Engineering Contradictions & Design Principles
Engineering Contradiction Analysis
1Measurement precision
If conventional methods are used to handle electronic conversations, then the system operates with simple processes, but the ability to accurately predict conversation content is insufficient
Solution Approach 1:
The system performs preliminary analysis of user input to predict conversation content and intent before the actual conversation occurs. By pre-generating predicted conversation paths and assigning appropriate agents in advance, the system improves prediction accuracy while managing complexity through structured preprocessing steps
Solution Approach 2:
The patent introduces intermediary components including intent recognition modules, conversation prediction algorithms, and agent assignment mechanisms that bridge the gap between simple input and accurate conversation prediction. These intermediaries enable complex prediction capabilities while maintaining a manageable system architecture through modular design
2Reliability
If the system generates simulated conversations proactively, then user satisfaction improves, but computing time and resources are consumed
Solution Approach 1:
The system applies partial action by generating simulated conversations only for specific intents that benefit from proactive resolution, rather than all conversations.
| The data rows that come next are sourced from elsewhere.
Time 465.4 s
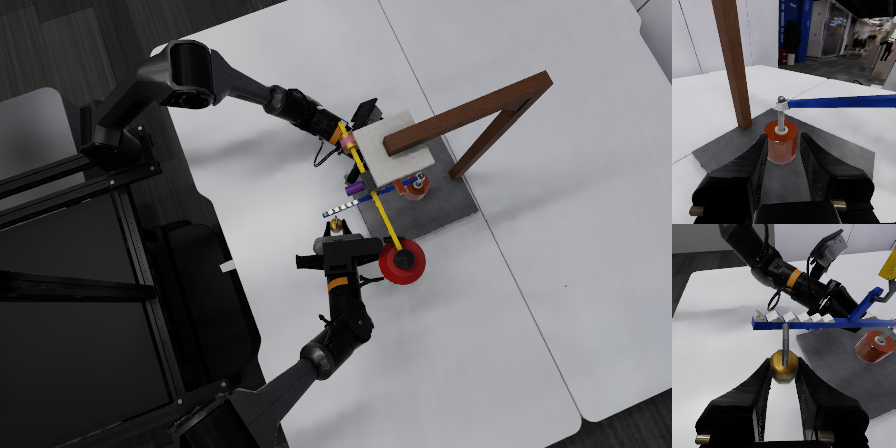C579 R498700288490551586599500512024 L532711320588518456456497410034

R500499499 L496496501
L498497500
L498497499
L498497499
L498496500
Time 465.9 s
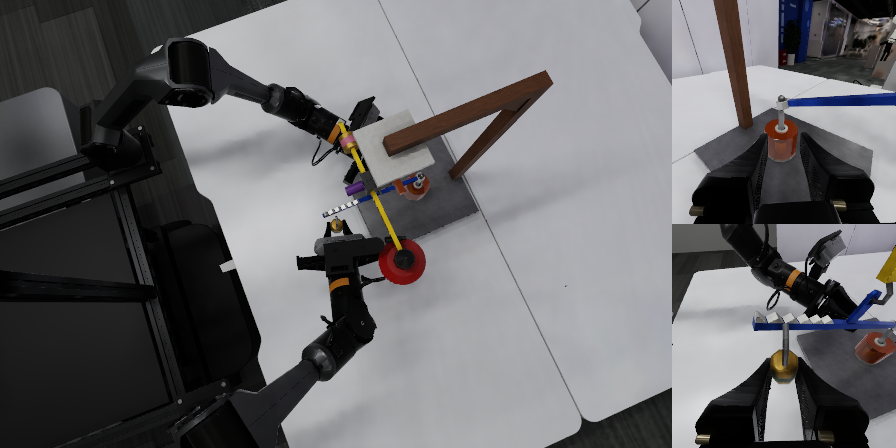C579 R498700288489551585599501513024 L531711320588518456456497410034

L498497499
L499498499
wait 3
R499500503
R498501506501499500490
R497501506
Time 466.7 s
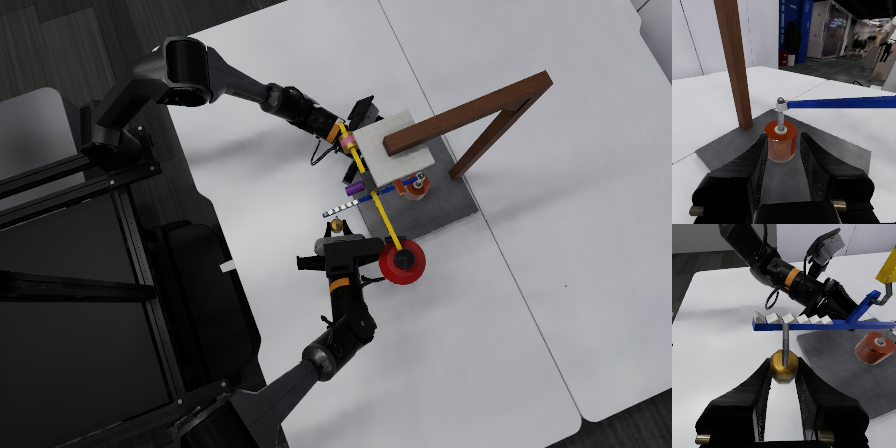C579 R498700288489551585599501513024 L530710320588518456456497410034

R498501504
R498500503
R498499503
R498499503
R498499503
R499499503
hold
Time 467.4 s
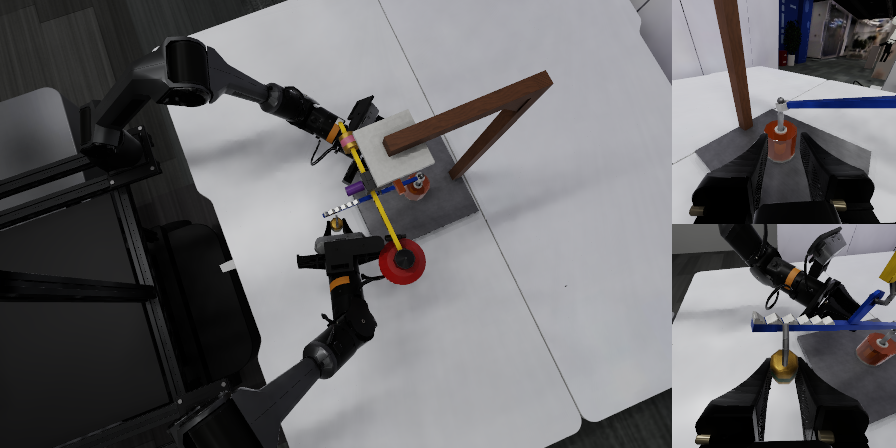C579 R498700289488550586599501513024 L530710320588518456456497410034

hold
By selectively applying conversation simulation to high-value scenarios identified through intent analysis, the system improves user satisfaction for critical issues while limiting computing resource consumption to only necessary cases
Solution Approach 2:
The system enables self-service by using automated intent recognition and conversation prediction to handle routine issues without human intervention. The simulated conversations provide self-contained resolution paths that address common user needs automatically, reducing the need for reactive human agent involvement and optimizing the balance between service quality and resource usage
Data Source
AI summary
A determination is made that a customer event has been initiated by a customer. The customer event is associated with a plurality of words. The plurality of words are parsed. Based on a result of the parsing of the plurality of words, an intent of the customer corresponding to the customer event is predicted. Based on the predicted intent, a first simulated service agent of a plurality of service agents is associated with the customer event. Based on the predicted intent, a first set of Natural Language Map (NLM) models for the customer and a second set of NLM models for the first simulated service agent are accessed. Based on the first set of NLM models and the second set of NLM models, a simulated conversation between the customer and the first simulated service agent is generated. The simulated conversation involves the predicted intent.